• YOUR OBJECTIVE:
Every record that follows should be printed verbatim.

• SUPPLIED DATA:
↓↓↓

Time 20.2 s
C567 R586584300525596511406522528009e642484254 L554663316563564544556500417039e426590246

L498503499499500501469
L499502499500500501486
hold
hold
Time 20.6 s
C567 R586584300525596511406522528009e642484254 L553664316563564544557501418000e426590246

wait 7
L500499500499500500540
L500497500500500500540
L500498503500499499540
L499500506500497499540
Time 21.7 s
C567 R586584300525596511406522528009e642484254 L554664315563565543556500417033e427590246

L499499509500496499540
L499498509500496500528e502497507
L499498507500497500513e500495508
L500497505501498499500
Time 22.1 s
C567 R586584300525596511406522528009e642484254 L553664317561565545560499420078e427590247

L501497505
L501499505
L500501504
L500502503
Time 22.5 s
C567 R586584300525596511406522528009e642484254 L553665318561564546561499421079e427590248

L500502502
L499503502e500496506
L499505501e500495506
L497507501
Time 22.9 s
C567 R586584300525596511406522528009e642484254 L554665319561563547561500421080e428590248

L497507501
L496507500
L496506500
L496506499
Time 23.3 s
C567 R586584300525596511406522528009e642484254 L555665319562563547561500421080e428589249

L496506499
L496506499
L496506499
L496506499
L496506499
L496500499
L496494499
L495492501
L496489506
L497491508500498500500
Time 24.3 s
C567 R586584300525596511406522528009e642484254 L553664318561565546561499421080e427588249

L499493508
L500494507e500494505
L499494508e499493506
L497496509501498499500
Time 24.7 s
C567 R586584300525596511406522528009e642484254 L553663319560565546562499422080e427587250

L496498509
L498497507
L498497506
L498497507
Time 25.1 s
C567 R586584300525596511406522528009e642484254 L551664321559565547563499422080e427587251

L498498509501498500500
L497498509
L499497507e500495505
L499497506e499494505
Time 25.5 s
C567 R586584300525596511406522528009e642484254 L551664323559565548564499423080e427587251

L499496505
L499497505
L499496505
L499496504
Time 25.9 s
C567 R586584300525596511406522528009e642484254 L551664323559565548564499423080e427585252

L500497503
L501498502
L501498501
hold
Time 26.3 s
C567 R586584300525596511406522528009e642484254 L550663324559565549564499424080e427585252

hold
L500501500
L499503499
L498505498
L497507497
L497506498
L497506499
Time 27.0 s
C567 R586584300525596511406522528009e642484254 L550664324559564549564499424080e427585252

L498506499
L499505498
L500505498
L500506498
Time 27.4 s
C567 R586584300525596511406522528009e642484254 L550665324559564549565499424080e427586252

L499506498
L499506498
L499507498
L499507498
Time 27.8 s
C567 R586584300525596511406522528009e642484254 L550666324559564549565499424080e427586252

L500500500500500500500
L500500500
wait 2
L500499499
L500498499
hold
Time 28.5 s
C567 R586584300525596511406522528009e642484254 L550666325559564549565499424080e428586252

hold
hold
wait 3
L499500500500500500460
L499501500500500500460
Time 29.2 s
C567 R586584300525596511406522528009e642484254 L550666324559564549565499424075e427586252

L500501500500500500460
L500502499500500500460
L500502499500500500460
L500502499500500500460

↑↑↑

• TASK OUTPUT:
Time 20.2 s
C567 R586584300525596511406522528009e642484254 L554663316563564544556500417039e426590246

L498503499499500501469
L499502499500500501486
hold
hold
Time 20.6 s
C567 R586584300525596511406522528009e642484254 L553664316563564544557501418000e426590246

wait 7
L500499500499500500540
L500497500500500500540
L500498503500499499540
L499500506500497499540
Time 21.7 s
C567 R586584300525596511406522528009e642484254 L554664315563565543556500417033e427590246

L499499509500496499540
L499498509500496500528e502497507
L499498507500497500513e500495508
L500497505501498499500
Time 22.1 s
C567 R586584300525596511406522528009e642484254 L553664317561565545560499420078e427590247

L501497505
L501499505
L500501504
L500502503
Time 22.5 s
C567 R586584300525596511406522528009e642484254 L553665318561564546561499421079e427590248

L500502502
L499503502e500496506
L499505501e500495506
L497507501
Time 22.9 s
C567 R586584300525596511406522528009e642484254 L554665319561563547561500421080e428590248

L497507501
L496507500
L496506500
L496506499
Time 23.3 s
C567 R586584300525596511406522528009e642484254 L555665319562563547561500421080e428589249

L496506499
L496506499
L496506499
L496506499
L496506499
L496500499
L496494499
L495492501
L496489506
L497491508500498500500
Time 24.3 s
C567 R586584300525596511406522528009e642484254 L553664318561565546561499421080e427588249

L499493508
L500494507e500494505
L499494508e499493506
L497496509501498499500
Time 24.7 s
C567 R586584300525596511406522528009e642484254 L553663319560565546562499422080e427587250

L496498509
L498497507
L498497506
L498497507
Time 25.1 s
C567 R586584300525596511406522528009e642484254 L551664321559565547563499422080e427587251

L498498509501498500500
L497498509
L499497507e500495505
L499497506e499494505
Time 25.5 s
C567 R586584300525596511406522528009e642484254 L551664323559565548564499423080e427587251

L499496505
L499497505
L499496505
L499496504
Time 25.9 s
C567 R586584300525596511406522528009e642484254 L551664323559565548564499423080e427585252

L500497503
L501498502
L501498501
hold
Time 26.3 s
C567 R586584300525596511406522528009e642484254 L550663324559565549564499424080e427585252

hold
L500501500
L499503499
L498505498
L497507497
L497506498
L497506499
Time 27.0 s
C567 R586584300525596511406522528009e642484254 L550664324559564549564499424080e427585252

L498506499
L499505498
L500505498
L500506498
Time 27.4 s
C567 R586584300525596511406522528009e642484254 L550665324559564549565499424080e427586252

L499506498
L499506498
L499507498
L499507498
Time 27.8 s
C567 R586584300525596511406522528009e642484254 L550666324559564549565499424080e427586252

L500500500500500500500
L500500500
wait 2
L500499499
L500498499
hold
Time 28.5 s
C567 R586584300525596511406522528009e642484254 L550666325559564549565499424080e428586252

hold
hold
wait 3
L499500500500500500460
L499501500500500500460
Time 29.2 s
C567 R586584300525596511406522528009e642484254 L550666324559564549565499424075e427586252

L500501500500500500460
L500502499500500500460
L500502499500500500460
L500502499500500500460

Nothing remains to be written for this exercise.